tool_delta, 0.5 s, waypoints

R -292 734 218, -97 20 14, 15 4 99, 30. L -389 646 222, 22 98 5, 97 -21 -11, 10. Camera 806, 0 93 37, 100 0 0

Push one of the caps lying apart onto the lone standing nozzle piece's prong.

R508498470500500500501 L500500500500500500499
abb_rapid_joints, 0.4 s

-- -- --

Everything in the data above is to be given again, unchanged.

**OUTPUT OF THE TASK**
tool_delta, 0.5 s, waypoints

R -292 734 218, -97 20 14, 15 4 99, 30. L -389 646 222, 22 98 5, 97 -21 -11, 10. Camera 806, 0 93 37, 100 0 0

Push one of the caps lying apart onto the lone standing nozzle piece's prong.

R508498470500500500501 L500500500500500500499
abb_rapid_joints, 0.4 s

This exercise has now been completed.